За год мои планы поменялись, и я решила поступать на отделение журналистики. Тем более, что для творческого конкурса у меня уже были газетные материалы. Но меня долго не отпускали с работы, чтобы сдать документы на поступление. И когда я приехала в Иркутск, в приемной комиссии на Чкалова, 2 низенькая старушка мне сказала: «А твой поезд уже ушел, милочка. Прием абитуриентов на журналистику окончен». Конечно, трудно было сдержать слезы. Я вышла в коридор и присела на скамейку, чтобы как-то успокоиться». Тут опять появилась передо мной старушка и радостно молвила: «Ну что ты плачешь? Тебе повезло. На отделении недобор, конкурс продлили, давай свои документы!» Я в ту минуту чуть не захлебнулась от счастья!
Общага
Меня как иногороднюю поселили в общежитии на ул. 25-го Октября. Вот уж поистине, кто не жил в общежитии, тот не знает студенческой жизни! Чтобы хлебнуть настоящий ее вкус, к нам в общагу часто приходили в гости однокурсники, снимавшие квартиры. И праздники мы вместе встречали, то у них, то у нас. Особенно запомнился Новый год. Традиция, конечно, общежицкая была, в буквальном смысле, опасной для жизни. Как только били куранты, все высыпали в коридор и с лестничного пролета летели тарелки, чайники, все что можно. Чайники иногда были с кипятком. Наутро, 1 января, как правило, приходили с проверкой из деканата. Картина перед ними открывалась жуткая. Разыскивали виновных, но никто никого не сдавал. Сами, конечно, дружно все потом убирали.

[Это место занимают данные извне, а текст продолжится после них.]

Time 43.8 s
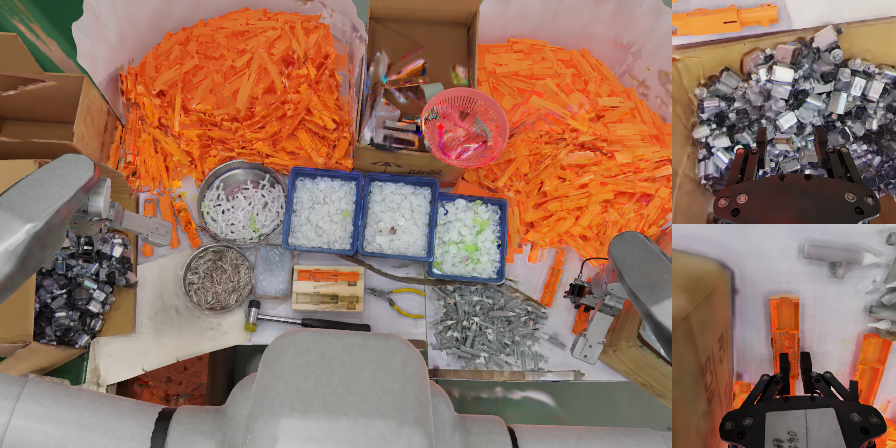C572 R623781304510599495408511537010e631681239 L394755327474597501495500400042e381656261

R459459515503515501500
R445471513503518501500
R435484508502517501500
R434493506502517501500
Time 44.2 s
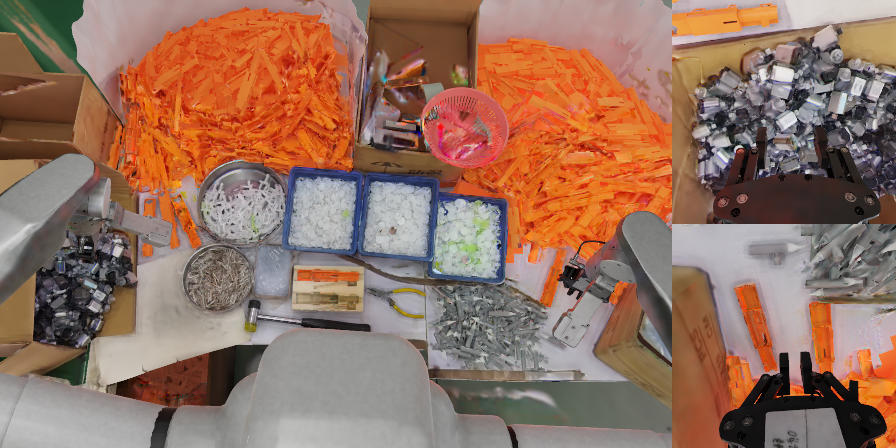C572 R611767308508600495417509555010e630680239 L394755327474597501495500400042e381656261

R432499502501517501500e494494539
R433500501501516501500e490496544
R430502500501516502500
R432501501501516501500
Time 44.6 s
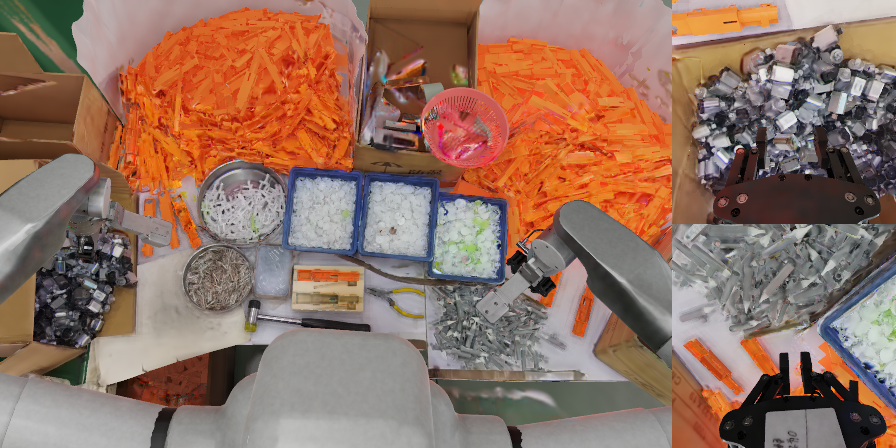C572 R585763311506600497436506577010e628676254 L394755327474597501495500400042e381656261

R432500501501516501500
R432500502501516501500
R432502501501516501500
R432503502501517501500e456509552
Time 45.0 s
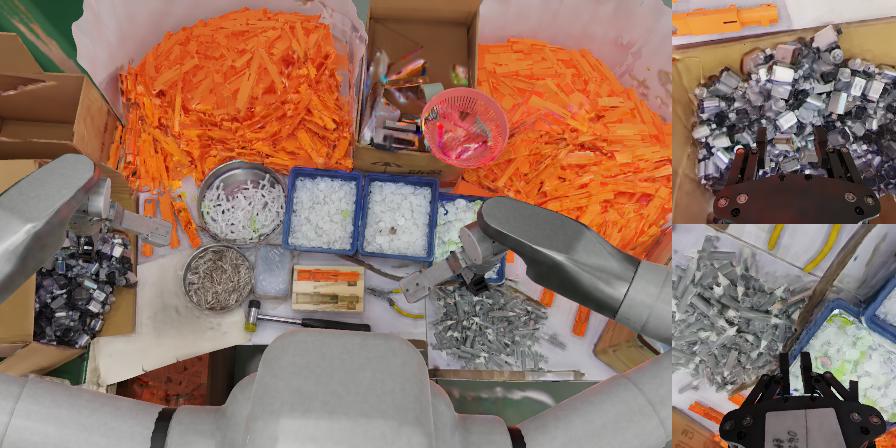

Однажды мне даже пришлось выбелить общую кухню. Поставила варить сгущенку, да забыла про нее. Только тогда вспомнила, когда на весь коридор раздался настоящий взрыв. Комендант пошла по комнатам. Я призналась, что это моя сгущенка. Мы тогда готовились к свадьбе однокурсницы, и надо было к торту сварить сгущенку. Скоблить от сладких коричневых брызг пришлось и стены, и потолок. Хорошо, что при взрыве хоть никого на кухне в этот момент не было!
Трагедии в общежитии тоже случались. Помню, старшекурсники так издевались над первокурсником: выносили его спящего вместе с кроватью в коридор, брили на лысо. Он не выдержал. Повесился. Так из общаги мы выдавали замуж своих девчат, а кого-то и хоронили.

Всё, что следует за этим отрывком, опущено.